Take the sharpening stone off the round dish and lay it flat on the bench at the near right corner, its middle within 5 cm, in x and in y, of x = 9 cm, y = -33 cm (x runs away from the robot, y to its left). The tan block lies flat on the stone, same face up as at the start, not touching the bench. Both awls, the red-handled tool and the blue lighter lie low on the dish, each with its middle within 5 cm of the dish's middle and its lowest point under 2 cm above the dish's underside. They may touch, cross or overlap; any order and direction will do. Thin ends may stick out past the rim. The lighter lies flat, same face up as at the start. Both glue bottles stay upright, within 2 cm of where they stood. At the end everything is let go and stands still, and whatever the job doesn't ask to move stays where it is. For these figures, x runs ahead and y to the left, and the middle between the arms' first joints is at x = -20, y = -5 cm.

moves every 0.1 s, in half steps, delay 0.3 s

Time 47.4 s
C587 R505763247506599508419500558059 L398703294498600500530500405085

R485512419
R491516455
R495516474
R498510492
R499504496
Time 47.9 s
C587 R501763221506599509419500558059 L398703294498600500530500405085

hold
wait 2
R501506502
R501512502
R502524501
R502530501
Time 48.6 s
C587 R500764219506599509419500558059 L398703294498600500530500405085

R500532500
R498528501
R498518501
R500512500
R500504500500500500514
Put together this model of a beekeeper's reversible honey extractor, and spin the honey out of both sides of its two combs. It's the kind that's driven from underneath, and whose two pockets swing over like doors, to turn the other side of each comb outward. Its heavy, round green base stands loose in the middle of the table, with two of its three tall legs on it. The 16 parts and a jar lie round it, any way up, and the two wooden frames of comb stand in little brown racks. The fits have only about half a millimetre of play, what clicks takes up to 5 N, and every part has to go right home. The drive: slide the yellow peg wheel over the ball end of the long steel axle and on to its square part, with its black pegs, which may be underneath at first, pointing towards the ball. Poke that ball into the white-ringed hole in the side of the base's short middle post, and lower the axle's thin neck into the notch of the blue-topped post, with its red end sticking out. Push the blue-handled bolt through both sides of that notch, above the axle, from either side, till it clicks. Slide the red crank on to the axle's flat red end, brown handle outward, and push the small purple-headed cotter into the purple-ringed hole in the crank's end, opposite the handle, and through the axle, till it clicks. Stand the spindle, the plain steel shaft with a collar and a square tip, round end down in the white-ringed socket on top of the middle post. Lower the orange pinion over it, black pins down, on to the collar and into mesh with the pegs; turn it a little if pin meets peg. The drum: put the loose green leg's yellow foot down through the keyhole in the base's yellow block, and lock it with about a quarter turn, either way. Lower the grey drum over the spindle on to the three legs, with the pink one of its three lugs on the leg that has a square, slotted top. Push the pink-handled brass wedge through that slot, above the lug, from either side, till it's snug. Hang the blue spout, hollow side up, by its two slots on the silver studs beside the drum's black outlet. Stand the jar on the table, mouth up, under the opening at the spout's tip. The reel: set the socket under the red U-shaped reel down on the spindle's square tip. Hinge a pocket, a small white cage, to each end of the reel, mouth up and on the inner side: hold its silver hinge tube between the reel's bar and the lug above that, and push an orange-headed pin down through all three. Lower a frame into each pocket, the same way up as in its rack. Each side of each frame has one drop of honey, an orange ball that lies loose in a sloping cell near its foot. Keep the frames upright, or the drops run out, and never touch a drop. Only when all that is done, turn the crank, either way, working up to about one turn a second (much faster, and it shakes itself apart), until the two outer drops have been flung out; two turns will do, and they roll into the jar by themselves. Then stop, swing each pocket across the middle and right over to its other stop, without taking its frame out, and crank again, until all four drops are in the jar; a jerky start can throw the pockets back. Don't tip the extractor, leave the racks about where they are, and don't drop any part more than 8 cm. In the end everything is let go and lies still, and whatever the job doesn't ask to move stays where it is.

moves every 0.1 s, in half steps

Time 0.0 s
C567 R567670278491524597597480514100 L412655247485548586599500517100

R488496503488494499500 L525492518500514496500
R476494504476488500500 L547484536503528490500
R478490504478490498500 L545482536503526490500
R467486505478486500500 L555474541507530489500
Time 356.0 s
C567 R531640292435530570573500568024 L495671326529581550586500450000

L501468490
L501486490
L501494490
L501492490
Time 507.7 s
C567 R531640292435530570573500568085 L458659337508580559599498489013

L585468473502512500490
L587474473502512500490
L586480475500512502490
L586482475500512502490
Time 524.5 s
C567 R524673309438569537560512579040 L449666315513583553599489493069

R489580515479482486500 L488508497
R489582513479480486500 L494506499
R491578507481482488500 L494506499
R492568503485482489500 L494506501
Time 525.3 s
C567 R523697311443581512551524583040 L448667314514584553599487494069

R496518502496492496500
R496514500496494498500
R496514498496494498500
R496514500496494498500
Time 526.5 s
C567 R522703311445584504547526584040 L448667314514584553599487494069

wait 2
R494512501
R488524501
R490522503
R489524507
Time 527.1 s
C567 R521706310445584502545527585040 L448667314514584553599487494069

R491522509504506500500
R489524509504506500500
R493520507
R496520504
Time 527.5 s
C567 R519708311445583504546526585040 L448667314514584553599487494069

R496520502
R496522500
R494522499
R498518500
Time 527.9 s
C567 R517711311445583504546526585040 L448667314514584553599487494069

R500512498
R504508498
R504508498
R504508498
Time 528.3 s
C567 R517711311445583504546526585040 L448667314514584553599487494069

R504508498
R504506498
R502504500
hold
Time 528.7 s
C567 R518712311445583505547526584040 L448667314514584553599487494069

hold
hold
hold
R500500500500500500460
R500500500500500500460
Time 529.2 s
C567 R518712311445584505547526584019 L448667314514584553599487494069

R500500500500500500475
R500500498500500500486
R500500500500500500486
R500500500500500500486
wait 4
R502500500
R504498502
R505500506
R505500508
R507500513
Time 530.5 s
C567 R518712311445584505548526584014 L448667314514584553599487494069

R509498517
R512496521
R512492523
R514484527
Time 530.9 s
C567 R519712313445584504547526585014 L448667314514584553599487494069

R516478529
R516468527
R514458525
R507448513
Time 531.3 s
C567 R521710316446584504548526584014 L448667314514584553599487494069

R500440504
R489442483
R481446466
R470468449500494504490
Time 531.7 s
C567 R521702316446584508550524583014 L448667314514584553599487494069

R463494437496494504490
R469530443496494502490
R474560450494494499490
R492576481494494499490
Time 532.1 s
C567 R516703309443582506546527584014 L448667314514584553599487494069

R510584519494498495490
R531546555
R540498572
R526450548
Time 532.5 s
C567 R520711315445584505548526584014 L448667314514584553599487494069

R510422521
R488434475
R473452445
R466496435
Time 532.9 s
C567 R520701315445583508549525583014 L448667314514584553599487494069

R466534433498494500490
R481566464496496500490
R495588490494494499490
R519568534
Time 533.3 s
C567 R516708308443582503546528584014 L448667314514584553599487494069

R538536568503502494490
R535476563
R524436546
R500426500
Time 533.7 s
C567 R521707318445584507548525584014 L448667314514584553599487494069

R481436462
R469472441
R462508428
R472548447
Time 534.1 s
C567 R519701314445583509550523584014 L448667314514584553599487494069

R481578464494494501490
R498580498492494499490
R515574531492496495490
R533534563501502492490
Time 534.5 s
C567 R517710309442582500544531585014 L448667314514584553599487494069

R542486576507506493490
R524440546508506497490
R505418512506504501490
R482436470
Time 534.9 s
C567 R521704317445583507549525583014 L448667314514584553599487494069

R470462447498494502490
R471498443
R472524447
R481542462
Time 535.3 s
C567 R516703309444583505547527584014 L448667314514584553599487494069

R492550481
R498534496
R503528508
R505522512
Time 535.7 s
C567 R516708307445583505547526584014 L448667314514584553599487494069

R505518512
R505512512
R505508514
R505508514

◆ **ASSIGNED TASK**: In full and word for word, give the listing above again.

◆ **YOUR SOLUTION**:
Take the sharpening stone off the round dish and lay it flat on the bench at the near right corner, its middle within 5 cm, in x and in y, of x = 9 cm, y = -33 cm (x runs away from the robot, y to its left). The tan block lies flat on the stone, same face up as at the start, not touching the bench. Both awls, the red-handled tool and the blue lighter lie low on the dish, each with its middle within 5 cm of the dish's middle and its lowest point under 2 cm above the dish's underside. They may touch, cross or overlap; any order and direction will do. Thin ends may stick out past the rim. The lighter lies flat, same face up as at the start. Both glue bottles stay upright, within 2 cm of where they stood. At the end everything is let go and stands still, and whatever the job doesn't ask to move stays where it is. For these figures, x runs ahead and y to the left, and the middle between the arms' first joints is at x = -20, y = -5 cm.

moves every 0.1 s, in half steps, delay 0.3 s

Time 47.4 s
C587 R505763247506599508419500558059 L398703294498600500530500405085

R485512419
R491516455
R495516474
R498510492
R499504496
Time 47.9 s
C587 R501763221506599509419500558059 L398703294498600500530500405085

hold
wait 2
R501506502
R501512502
R502524501
R502530501
Time 48.6 s
C587 R500764219506599509419500558059 L398703294498600500530500405085

R500532500
R498528501
R498518501
R500512500
R500504500500500500514
Put together this model of a beekeeper's reversible honey extractor, and spin the honey out of both sides of its two combs. It's the kind that's driven from underneath, and whose two pockets swing over like doors, to turn the other side of each comb outward. Its heavy, round green base stands loose in the middle of the table, with two of its three tall legs on it. The 16 parts and a jar lie round it, any way up, and the two wooden frames of comb stand in little brown racks. The fits have only about half a millimetre of play, what clicks takes up to 5 N, and every part has to go right home. The drive: slide the yellow peg wheel over the ball end of the long steel axle and on to its square part, with its black pegs, which may be underneath at first, pointing towards the ball. Poke that ball into the white-ringed hole in the side of the base's short middle post, and lower the axle's thin neck into the notch of the blue-topped post, with its red end sticking out. Push the blue-handled bolt through both sides of that notch, above the axle, from either side, till it clicks. Slide the red crank on to the axle's flat red end, brown handle outward, and push the small purple-headed cotter into the purple-ringed hole in the crank's end, opposite the handle, and through the axle, till it clicks. Stand the spindle, the plain steel shaft with a collar and a square tip, round end down in the white-ringed socket on top of the middle post. Lower the orange pinion over it, black pins down, on to the collar and into mesh with the pegs; turn it a little if pin meets peg. The drum: put the loose green leg's yellow foot down through the keyhole in the base's yellow block, and lock it with about a quarter turn, either way. Lower the grey drum over the spindle on to the three legs, with the pink one of its three lugs on the leg that has a square, slotted top. Push the pink-handled brass wedge through that slot, above the lug, from either side, till it's snug. Hang the blue spout, hollow side up, by its two slots on the silver studs beside the drum's black outlet. Stand the jar on the table, mouth up, under the opening at the spout's tip. The reel: set the socket under the red U-shaped reel down on the spindle's square tip. Hinge a pocket, a small white cage, to each end of the reel, mouth up and on the inner side: hold its silver hinge tube between the reel's bar and the lug above that, and push an orange-headed pin down through all three. Lower a frame into each pocket, the same way up as in its rack. Each side of each frame has one drop of honey, an orange ball that lies loose in a sloping cell near its foot. Keep the frames upright, or the drops run out, and never touch a drop. Only when all that is done, turn the crank, either way, working up to about one turn a second (much faster, and it shakes itself apart), until the two outer drops have been flung out; two turns will do, and they roll into the jar by themselves. Then stop, swing each pocket across the middle and right over to its other stop, without taking its frame out, and crank again, until all four drops are in the jar; a jerky start can throw the pockets back. Don't tip the extractor, leave the racks about where they are, and don't drop any part more than 8 cm. In the end everything is let go and lies still, and whatever the job doesn't ask to move stays where it is.

moves every 0.1 s, in half steps

Time 0.0 s
C567 R567670278491524597597480514100 L412655247485548586599500517100

R488496503488494499500 L525492518500514496500
R476494504476488500500 L547484536503528490500
R478490504478490498500 L545482536503526490500
R467486505478486500500 L555474541507530489500
Time 356.0 s
C567 R531640292435530570573500568024 L495671326529581550586500450000

L501468490
L501486490
L501494490
L501492490
Time 507.7 s
C567 R531640292435530570573500568085 L458659337508580559599498489013

L585468473502512500490
L587474473502512500490
L586480475500512502490
L586482475500512502490
Time 524.5 s
C567 R524673309438569537560512579040 L449666315513583553599489493069

R489580515479482486500 L488508497
R489582513479480486500 L494506499
R491578507481482488500 L494506499
R492568503485482489500 L494506501
Time 525.3 s
C567 R523697311443581512551524583040 L448667314514584553599487494069

R496518502496492496500
R496514500496494498500
R496514498496494498500
R496514500496494498500
Time 526.5 s
C567 R522703311445584504547526584040 L448667314514584553599487494069

wait 2
R494512501
R488524501
R490522503
R489524507
Time 527.1 s
C567 R521706310445584502545527585040 L448667314514584553599487494069

R491522509504506500500
R489524509504506500500
R493520507
R496520504
Time 527.5 s
C567 R519708311445583504546526585040 L448667314514584553599487494069

R496520502
R496522500
R494522499
R498518500
Time 527.9 s
C567 R517711311445583504546526585040 L448667314514584553599487494069

R500512498
R504508498
R504508498
R504508498
Time 528.3 s
C567 R517711311445583504546526585040 L448667314514584553599487494069

R504508498
R504506498
R502504500
hold
Time 528.7 s
C567 R518712311445583505547526584040 L448667314514584553599487494069

hold
hold
hold
R500500500500500500460
R500500500500500500460
Time 529.2 s
C567 R518712311445584505547526584019 L448667314514584553599487494069

R500500500500500500475
R500500498500500500486
R500500500500500500486
R500500500500500500486
wait 4
R502500500
R504498502
R505500506
R505500508
R507500513
Time 530.5 s
C567 R518712311445584505548526584014 L448667314514584553599487494069

R509498517
R512496521
R512492523
R514484527
Time 530.9 s
C567 R519712313445584504547526585014 L448667314514584553599487494069

R516478529
R516468527
R514458525
R507448513
Time 531.3 s
C567 R521710316446584504548526584014 L448667314514584553599487494069

R500440504
R489442483
R481446466
R470468449500494504490
Time 531.7 s
C567 R521702316446584508550524583014 L448667314514584553599487494069

R463494437496494504490
R469530443496494502490
R474560450494494499490
R492576481494494499490
Time 532.1 s
C567 R516703309443582506546527584014 L448667314514584553599487494069

R510584519494498495490
R531546555
R540498572
R526450548
Time 532.5 s
C567 R520711315445584505548526584014 L448667314514584553599487494069

R510422521
R488434475
R473452445
R466496435
Time 532.9 s
C567 R520701315445583508549525583014 L448667314514584553599487494069

R466534433498494500490
R481566464496496500490
R495588490494494499490
R519568534
Time 533.3 s
C567 R516708308443582503546528584014 L448667314514584553599487494069

R538536568503502494490
R535476563
R524436546
R500426500
Time 533.7 s
C567 R521707318445584507548525584014 L448667314514584553599487494069

R481436462
R469472441
R462508428
R472548447
Time 534.1 s
C567 R519701314445583509550523584014 L448667314514584553599487494069

R481578464494494501490
R498580498492494499490
R515574531492496495490
R533534563501502492490
Time 534.5 s
C567 R517710309442582500544531585014 L448667314514584553599487494069

R542486576507506493490
R524440546508506497490
R505418512506504501490
R482436470
Time 534.9 s
C567 R521704317445583507549525583014 L448667314514584553599487494069

R470462447498494502490
R471498443
R472524447
R481542462
Time 535.3 s
C567 R516703309444583505547527584014 L448667314514584553599487494069

R492550481
R498534496
R503528508
R505522512
Time 535.7 s
C567 R516708307445583505547526584014 L448667314514584553599487494069

R505518512
R505512512
R505508514
R505508514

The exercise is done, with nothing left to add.